Just as golfers tend to focus on the hole rather than the shot under pressure, batsmen approaching a sizeable total tend to shift their attention from the ensuing immediate delivery.
"So many batsmen tend to go out in the 40s or when they are approaching a century."
Conversely, bowlers tend to be distracted when approaching a maiden or when they are anxious about bowling wides.
"The important thing should be what happens when the bowler lobs the ball to the other end."
In the case of dumped New Zealand captain Taylor, intensity is heightened amid immense scrutiny of people wondering how he'll manage.
"The circumstances are different but the principles are the same.
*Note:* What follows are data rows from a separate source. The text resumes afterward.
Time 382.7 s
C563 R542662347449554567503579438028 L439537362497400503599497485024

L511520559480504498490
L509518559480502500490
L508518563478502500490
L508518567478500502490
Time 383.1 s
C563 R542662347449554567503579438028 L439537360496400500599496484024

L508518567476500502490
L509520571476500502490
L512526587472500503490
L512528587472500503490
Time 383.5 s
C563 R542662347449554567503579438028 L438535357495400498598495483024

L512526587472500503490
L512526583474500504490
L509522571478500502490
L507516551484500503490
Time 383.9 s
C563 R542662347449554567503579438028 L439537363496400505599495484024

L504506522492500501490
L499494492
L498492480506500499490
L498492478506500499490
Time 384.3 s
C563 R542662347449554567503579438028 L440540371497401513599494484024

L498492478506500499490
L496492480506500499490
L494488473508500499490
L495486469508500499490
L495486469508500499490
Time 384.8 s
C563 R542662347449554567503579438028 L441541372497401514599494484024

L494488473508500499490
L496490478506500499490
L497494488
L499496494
"Ross' biggest challenge is now to be able to recognise what is going around him and park it, so that when he's batting, ball by ball, those things don't intrude," Hermansson says.
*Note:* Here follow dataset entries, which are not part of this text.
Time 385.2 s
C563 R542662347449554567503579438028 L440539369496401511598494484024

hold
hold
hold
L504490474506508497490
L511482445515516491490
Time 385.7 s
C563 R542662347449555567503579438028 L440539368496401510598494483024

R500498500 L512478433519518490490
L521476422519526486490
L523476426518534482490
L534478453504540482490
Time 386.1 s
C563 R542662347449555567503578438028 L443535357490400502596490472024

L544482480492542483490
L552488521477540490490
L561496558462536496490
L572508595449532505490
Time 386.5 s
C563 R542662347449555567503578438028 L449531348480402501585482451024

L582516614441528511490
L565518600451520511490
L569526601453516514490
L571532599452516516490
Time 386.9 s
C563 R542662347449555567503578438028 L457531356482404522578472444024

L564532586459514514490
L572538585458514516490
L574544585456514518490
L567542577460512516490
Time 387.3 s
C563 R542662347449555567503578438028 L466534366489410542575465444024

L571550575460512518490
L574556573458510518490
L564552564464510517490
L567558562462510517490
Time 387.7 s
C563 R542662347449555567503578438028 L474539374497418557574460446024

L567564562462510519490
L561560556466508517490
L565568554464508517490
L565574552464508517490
Some players tend to think about anything but cricket while others use something as simple as a tune in their head.
Hermansson tries to help players identify two to three things to establish a mental drill.
Teaching them discipline and helping them manage it is crucial, especially when players show a shift in mentality and a sense of readiness to comply.
"It'll become increasingly important as athletes get to shift on the positive parts of the mental game rather than seeing it as something you look at only when you're in trouble."
Some athletes can be superstitious.
Batsmen, for instance, like to put their pads on the "right way" and, occasionally, there are those who want to put their gear in the "right order".
"When they have bad form they start looking for a solution through rituals that will cure it.
"For me that's an indication of recognition of the mental side or that fate plays a part but when they are in good form they forget about that altogether, with the attitude of whatever happens, happens.
"Whenever I hear about players getting so stuck on superstition I just think, 'Oh, here's a guy who just doesn't have the shots to play a mental game, so let's narrow it down to shift him away from relying on the lottery and turn it into something he or she can manage', so that's what matters."
Bowlers have an advantage in that they can deliver a bad ball but shift their focus to the next ball in a bid to make things right.
Batsmen have a tougher time. If they do something wrong they are out of it until the next innings.
Conversely, in the shorter form of cricket, bowlers have to learn how to manage their thought processes so they can work it together with the mechanics of the body.
"The problem is when the mind's cut, things start getting in the way and the skills drop away," Hermansson says.
In many ways wicketkeepers are more prone to monotony on the field than anyone else, with a "switch-on, switch-off" process in trying to meet the demands of gloving every delivery and adjusting to myriad bowling styles.
"Keepers can have the same dilemmas but the most important thing is being able to manage their concentration levels because they get so exhausted they can start playing badly."
It's equally tricky with captains who have to juggle field management with some level of responsibility.
However, for the others it can get in the way of their overall performance because it's so intense when they have to concentrate on bowling and fielding changes.
Nevertheless, Hermansson says good skippers not only incorporate the added tasks in their repertoire but also draw on the extra accountability and responsibility to turn that into improving their own performance.
In his first Commonwealth Games in 1998, he found athletes kept a healthy distance from him because approaching sports psychologists was often perceived as an admission they were in some sort of trouble.
In contrast, the shift was remarkable during the London Olympic Games last year as athletes gravitated towards him.
Hermansson says the mind and body work together so diet, exercise and sleep are essential prerequisites to developing a solid mental constitution.
"I regard sleep as a very important skill than a physical one because some people are so preoccupied with their thoughts they do not sleep well."